Rebecca wiped the corner of her eye with her fingertip as she said, "No."
"It was a very conservative, small town Baptist church with families that had been members there for generations. My family was one of the few newcomers that attended there. I think my parents felt at home because they both grew up in small town Baptist churches. Now that I look back on it, the church was the picture of dysfunction. There was constant infighting about things as dumb as the color of a bulletin board or who sat where in the pews."
"What really enrages me though was the church's general lack of love and compassion to the people that needed it most. The church had a small gymnasium that was opened up to neighborhood children one evening each week. Kids were invited in to play provided they sat through a short bible study at the beginning of the open gym time. All that is great, but over the entrance to the gym hung a huge sign that read, 'NO Smoking, NO Swearing, NO Drugs, NO Food, NO Drinks, NO Hats, No Torn Clothing' and about 10 other NO's. That sign really bothered me. It was the whole attitude of the church painted on plywood.

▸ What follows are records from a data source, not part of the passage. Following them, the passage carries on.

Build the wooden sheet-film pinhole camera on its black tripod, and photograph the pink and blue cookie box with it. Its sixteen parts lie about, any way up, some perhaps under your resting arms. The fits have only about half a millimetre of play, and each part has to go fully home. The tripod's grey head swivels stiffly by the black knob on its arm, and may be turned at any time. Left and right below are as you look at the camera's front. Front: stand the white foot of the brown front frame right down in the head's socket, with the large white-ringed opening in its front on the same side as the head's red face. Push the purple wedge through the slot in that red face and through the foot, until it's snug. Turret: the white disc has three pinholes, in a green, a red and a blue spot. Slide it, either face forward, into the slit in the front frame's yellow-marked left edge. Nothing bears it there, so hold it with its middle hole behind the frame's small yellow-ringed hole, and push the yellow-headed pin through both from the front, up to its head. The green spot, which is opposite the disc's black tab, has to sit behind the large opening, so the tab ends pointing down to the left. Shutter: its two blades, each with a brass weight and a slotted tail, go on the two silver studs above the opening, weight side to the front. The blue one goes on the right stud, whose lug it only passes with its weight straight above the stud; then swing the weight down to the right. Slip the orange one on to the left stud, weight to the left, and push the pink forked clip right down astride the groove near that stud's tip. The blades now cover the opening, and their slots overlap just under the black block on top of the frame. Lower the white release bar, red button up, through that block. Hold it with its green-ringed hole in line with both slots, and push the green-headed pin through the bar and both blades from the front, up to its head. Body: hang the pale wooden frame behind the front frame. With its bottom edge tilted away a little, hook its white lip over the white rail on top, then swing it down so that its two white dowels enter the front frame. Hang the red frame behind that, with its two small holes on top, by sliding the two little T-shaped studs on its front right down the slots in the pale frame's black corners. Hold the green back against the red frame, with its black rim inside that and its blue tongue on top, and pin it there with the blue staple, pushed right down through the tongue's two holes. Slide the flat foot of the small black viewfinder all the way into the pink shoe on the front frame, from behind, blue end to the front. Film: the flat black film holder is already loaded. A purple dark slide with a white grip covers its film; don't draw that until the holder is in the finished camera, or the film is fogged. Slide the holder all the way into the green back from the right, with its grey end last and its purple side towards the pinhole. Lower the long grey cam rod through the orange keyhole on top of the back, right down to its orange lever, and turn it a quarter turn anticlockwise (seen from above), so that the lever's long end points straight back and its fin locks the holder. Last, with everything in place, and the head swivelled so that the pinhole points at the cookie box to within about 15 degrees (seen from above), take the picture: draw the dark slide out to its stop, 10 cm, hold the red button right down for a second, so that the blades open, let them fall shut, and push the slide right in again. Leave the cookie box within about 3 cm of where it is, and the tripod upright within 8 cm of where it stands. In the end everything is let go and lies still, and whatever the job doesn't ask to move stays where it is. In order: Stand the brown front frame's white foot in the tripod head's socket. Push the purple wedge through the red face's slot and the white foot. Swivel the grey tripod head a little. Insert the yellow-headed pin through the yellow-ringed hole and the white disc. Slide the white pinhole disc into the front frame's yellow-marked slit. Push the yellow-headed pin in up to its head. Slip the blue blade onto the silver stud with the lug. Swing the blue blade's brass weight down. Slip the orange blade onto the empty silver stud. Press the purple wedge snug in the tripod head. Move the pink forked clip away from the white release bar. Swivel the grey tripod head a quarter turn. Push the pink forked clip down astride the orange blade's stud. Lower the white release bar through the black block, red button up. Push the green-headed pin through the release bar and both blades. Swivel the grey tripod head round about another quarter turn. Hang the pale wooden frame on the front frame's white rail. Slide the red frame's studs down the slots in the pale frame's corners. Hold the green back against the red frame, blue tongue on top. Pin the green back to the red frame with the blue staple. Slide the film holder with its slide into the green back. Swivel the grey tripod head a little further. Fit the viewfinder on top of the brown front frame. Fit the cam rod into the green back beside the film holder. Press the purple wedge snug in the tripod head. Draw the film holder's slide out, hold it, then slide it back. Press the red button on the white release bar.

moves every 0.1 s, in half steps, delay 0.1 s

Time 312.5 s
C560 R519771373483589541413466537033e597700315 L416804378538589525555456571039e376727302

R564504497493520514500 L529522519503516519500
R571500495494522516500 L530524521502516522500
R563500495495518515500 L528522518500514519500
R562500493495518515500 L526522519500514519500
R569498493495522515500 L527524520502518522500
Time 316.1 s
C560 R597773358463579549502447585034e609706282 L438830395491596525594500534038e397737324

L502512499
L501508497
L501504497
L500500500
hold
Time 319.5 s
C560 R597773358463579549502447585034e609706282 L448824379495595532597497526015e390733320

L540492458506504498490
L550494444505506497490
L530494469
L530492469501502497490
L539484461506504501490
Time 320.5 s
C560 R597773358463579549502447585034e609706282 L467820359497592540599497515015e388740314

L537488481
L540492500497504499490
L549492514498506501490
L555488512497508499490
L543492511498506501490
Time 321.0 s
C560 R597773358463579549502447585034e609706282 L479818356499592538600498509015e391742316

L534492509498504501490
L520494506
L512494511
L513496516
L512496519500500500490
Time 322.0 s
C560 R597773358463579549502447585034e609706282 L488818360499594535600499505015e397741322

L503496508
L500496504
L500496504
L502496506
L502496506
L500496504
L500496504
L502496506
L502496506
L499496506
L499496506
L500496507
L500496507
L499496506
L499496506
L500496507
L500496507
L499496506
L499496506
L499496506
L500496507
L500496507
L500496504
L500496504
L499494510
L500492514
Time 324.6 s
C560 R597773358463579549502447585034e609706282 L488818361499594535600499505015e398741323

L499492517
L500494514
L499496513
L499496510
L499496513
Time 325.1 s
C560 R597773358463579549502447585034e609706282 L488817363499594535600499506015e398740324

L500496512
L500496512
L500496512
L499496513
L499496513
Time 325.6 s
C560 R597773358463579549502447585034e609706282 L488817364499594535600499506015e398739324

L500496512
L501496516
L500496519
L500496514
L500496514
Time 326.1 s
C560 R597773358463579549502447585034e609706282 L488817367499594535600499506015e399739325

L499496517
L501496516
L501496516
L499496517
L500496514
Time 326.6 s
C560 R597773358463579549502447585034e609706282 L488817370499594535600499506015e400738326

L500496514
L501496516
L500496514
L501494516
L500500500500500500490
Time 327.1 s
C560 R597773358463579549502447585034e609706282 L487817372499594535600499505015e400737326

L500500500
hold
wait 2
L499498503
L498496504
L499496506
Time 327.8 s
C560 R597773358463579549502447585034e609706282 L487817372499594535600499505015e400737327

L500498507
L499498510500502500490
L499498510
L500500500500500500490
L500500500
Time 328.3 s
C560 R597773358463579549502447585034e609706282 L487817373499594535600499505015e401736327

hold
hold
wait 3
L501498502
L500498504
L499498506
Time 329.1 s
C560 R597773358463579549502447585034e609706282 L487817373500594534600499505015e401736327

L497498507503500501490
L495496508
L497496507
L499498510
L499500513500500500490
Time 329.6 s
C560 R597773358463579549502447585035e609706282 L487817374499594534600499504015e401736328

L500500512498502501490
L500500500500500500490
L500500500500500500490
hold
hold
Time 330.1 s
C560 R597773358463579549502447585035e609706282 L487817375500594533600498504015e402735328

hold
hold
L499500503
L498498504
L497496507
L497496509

The church wasn't about showing God's love and telling about the positive story of Christ. It was all about following a bunch of legalistic rules like God is some cosmic killjoy ready to strike you down."
I gave Rebecca's had a little squeeze and asked, "You know what I learned from that little church?"
She laid her head on my shoulder and said, "I'm listening."
"I learned that we're all broken people, even those that put on perfect appearances. We're all sinful and have faults. Myself very much included in that statement."